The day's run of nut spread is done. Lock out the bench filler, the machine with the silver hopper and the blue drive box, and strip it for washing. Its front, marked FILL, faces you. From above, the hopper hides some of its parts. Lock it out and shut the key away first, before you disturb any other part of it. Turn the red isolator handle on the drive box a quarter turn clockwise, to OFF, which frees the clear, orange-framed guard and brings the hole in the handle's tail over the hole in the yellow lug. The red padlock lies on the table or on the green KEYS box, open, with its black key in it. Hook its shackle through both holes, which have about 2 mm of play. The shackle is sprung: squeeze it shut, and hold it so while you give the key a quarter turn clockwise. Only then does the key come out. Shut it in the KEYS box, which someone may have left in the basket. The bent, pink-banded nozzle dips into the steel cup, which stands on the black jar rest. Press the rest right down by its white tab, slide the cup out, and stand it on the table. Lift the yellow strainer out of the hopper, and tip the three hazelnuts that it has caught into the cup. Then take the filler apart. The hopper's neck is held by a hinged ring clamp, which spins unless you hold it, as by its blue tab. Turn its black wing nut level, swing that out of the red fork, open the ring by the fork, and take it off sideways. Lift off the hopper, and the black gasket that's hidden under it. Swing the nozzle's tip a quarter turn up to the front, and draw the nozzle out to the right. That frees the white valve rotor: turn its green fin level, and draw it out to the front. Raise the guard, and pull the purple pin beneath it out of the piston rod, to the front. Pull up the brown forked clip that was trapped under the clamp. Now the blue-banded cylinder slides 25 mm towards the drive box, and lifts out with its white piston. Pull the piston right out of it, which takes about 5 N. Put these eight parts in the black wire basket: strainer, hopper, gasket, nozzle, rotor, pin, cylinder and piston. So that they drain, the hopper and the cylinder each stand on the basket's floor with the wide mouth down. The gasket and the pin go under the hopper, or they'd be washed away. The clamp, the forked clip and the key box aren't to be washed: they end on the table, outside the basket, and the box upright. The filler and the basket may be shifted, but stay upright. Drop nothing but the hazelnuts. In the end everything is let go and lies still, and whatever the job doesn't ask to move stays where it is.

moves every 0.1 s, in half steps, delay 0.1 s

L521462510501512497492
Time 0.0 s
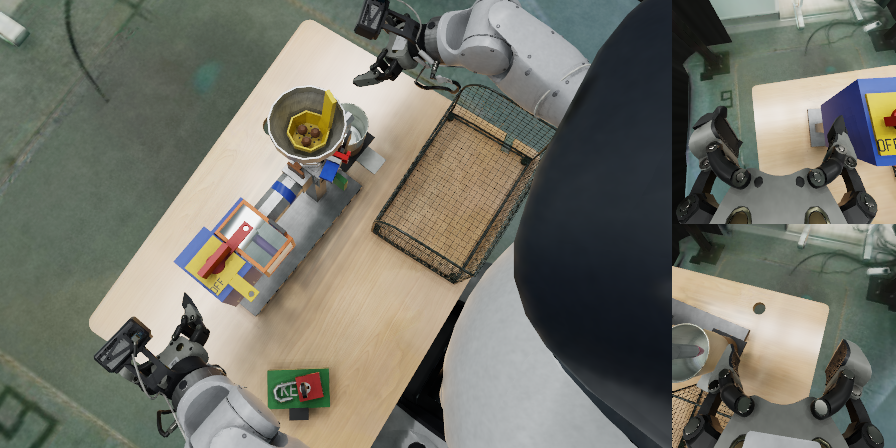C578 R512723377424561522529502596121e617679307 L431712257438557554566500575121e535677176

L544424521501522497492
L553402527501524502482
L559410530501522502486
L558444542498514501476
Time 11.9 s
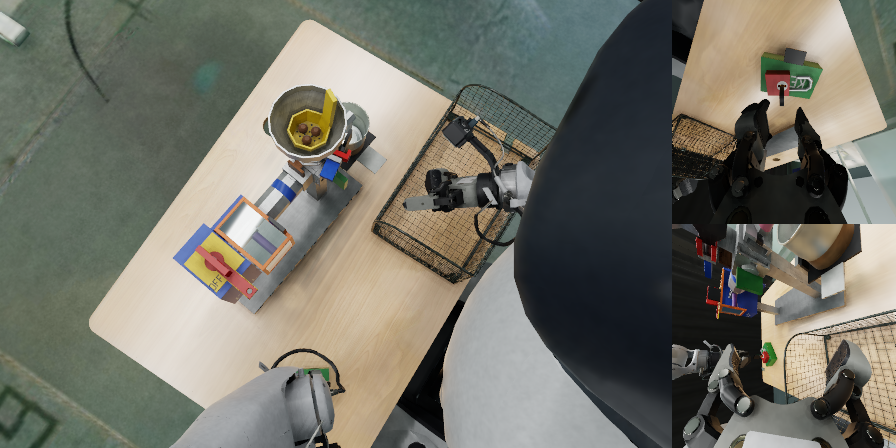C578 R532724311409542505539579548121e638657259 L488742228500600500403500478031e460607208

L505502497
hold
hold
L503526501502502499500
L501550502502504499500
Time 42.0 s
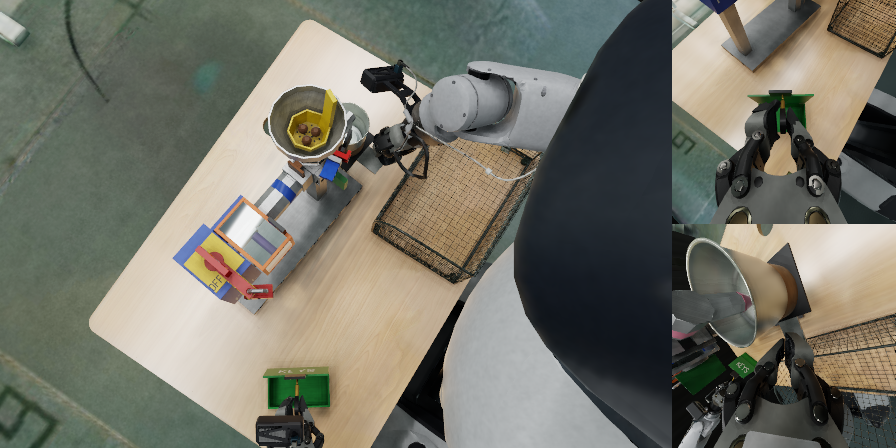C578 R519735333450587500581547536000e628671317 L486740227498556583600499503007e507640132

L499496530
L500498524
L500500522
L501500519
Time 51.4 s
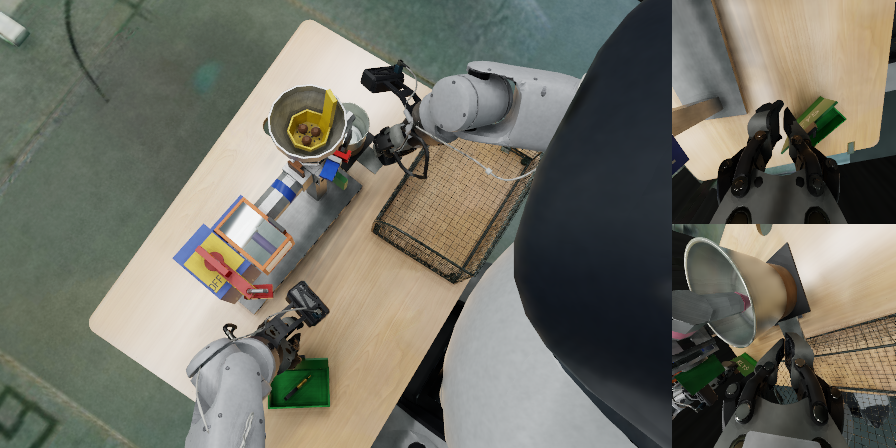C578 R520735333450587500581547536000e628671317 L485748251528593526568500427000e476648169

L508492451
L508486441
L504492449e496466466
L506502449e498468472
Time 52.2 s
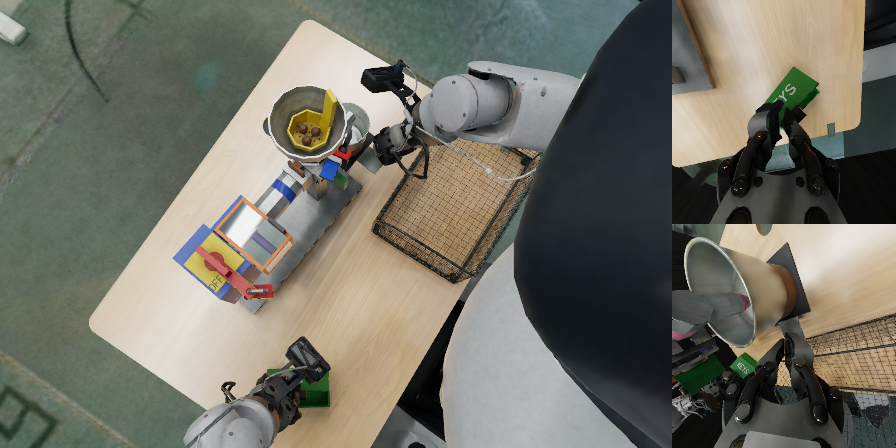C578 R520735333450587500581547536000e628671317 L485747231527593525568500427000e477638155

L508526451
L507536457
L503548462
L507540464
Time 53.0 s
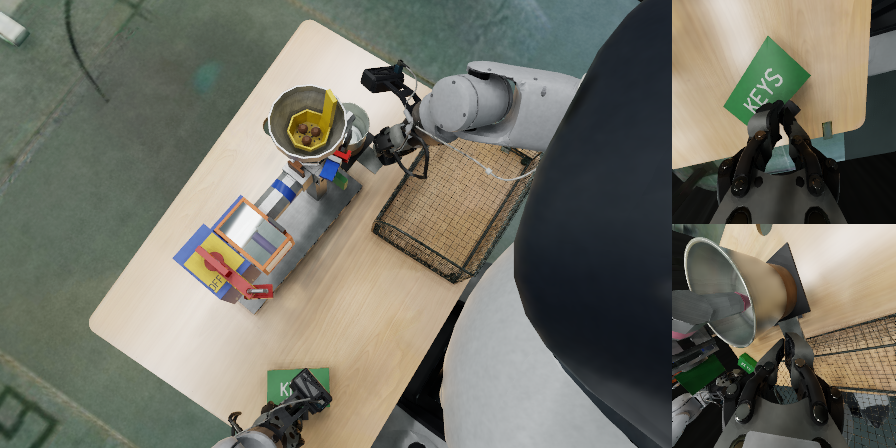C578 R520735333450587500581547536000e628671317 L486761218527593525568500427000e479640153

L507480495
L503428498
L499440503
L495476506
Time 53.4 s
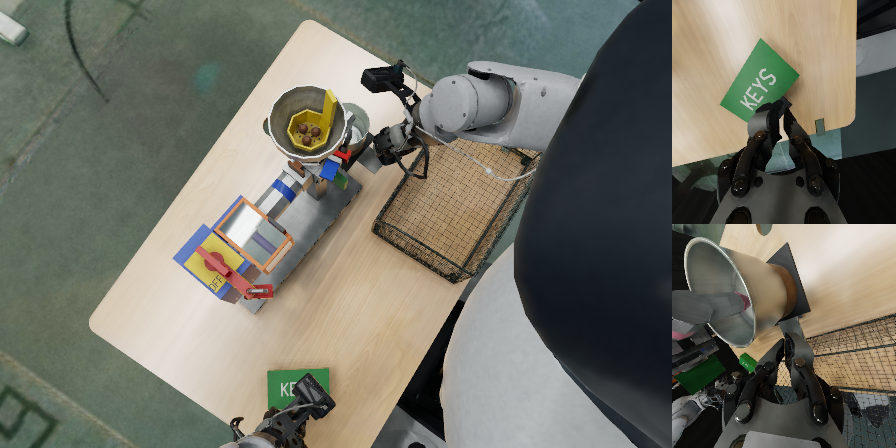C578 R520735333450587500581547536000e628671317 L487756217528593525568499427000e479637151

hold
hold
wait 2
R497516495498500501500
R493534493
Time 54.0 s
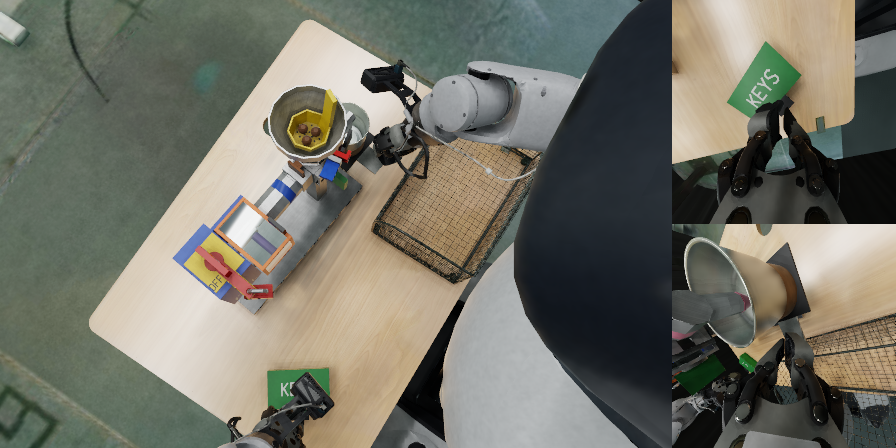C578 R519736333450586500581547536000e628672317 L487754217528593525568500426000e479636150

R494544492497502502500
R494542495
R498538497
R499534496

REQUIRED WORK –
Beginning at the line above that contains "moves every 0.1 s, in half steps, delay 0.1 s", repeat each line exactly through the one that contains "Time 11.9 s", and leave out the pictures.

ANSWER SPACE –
moves every 0.1 s, in half steps, delay 0.1 s

L521462510501512497492
Time 0.0 s
C578 R512723377424561522529502596121e617679307 L431712257438557554566500575121e535677176

L544424521501522497492
L553402527501524502482
L559410530501522502486
L558444542498514501476
Time 11.9 s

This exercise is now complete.